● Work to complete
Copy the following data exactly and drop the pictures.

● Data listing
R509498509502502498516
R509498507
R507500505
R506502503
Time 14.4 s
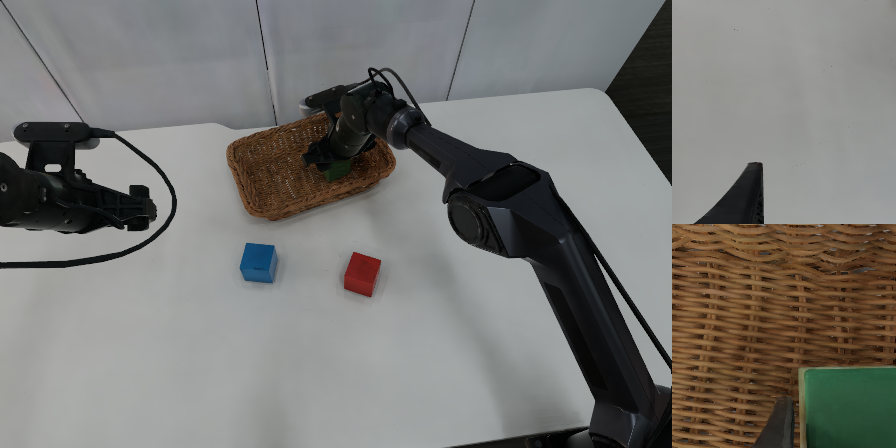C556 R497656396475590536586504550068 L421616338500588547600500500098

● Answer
R509498509502502498516
R509498507
R507500505
R506502503
Time 14.4 s
C556 R497656396475590536586504550068 L421616338500588547600500500098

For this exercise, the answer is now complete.